Taking a broad view on all literature in this subsection suggests that intraday momentum is likely caused by the behaviour of traders or investor sentiment. Most traders are likely to trade in the first and last half trading hours, also they are likely to rebalance portfolios at those times, as Hora (2006) suggests that those are the optimal trading hours.

2.3

Parameter Instability

In the study of Gao et al. (2017), the robustness of the intraday momentum parameters is reported. Gao et al. (2017) split up the test sample in different smaller samples, for example there is a distinction between the two business cylces: expansion and recession. For both business cycles the parameters are estimated. The findings suggest that intraday momentum has a more significant impact during recession than expansions (Gao et al., 2017). They report that the predictive regressors during a recession are twice as large as during an expansion, also their results show that the predictive power changes. Likewise, returns by using the intraday momentum strategy during a recession are six times larger than during an expansion (respectively 16.79% and 2.35%). Further, Gao et al. (2017) also took the financial crisis of 2007-2009 into consideration. Once again, their results show that during a recession the intraday momentum parameters are different, as the parameters in a regression with a sample that only consists the financial crisis are almost twice as high as when regressing with the full sample. Combining all the results of their study, they suggest that the parameters of the model are time dependent and change over time.

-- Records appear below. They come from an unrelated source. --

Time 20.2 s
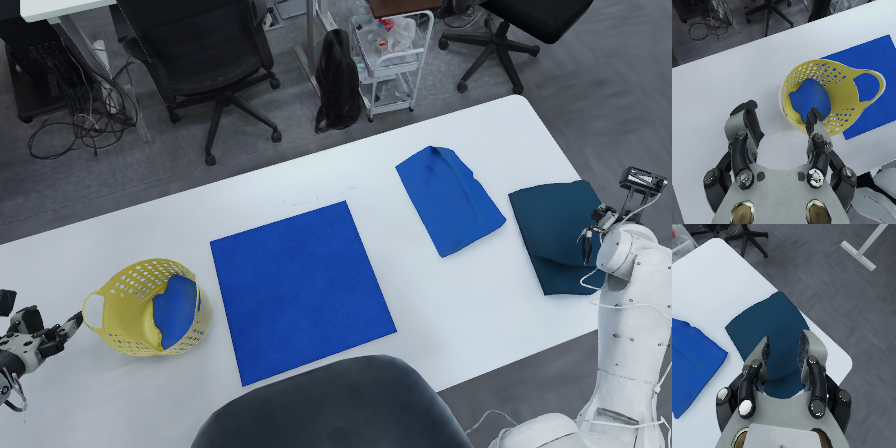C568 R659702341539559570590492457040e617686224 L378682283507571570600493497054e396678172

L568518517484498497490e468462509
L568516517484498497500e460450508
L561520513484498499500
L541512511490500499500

The parameters of the intraday momentum model are not the only parameters that occur to differ over time. Pesaran and Timmermann (1995) find that the predictive power of multiple economic factors tends to change over time. Their results indicate that this change partly depends on the business cycles, but also on the magnitude of economic shocks. Further,

(10)

they find that the predictive power also tends to vary with the volatility of the returns. In a later study, Pesaran and Timmermann (2002) state that financial time series are likely to undergo large changes. Their results suggest that parameters change over time and that using a stable prediction model could lead to asset miss allocation. The causes of those sudden market changes and changes of parameters are often caused by large institutional changes, regime switches or market breakdowns like the financial crisis (Pesaran & Timmermann, 2002).

There can also be found various models that seemed to have a significant predictive power, but after testing those models, they appear to be spurious or unstable (Goyal & Welch, 2007). Goyal and Welch (2007) test various models on the predictive power and stability. Their results show that most of their models are only significant because the performance during unusual years, for example the Oil crisis. As of 2005, most of their investigated models are insignificant and mostly underperform the prevailing mean.

Combining all literature discussed in this subsection, there is various evidence that pa-rameters of models are unstable, and the predictive power varies over time. Those changes are mostly caused by breaks, as Pesaran and Timmermann (1995) and Gao et al. (2017) show that performance is different during business cycles. Goyal and Welch (2007) even show that the significance of models can be caused by unusual years. However, that seems not to be the case of the intraday momentum model of Gao et al. (2017), as they verify that the model is still significant by excluding for example the financial crisis.

2.4

Hypothesis

The research in this thesis will contain three parts. The first part will focus on the existence of the intraday momentum effect. The second part of this thesis will research the stability of the intraday parameters. The last part focuses on forecasting performance.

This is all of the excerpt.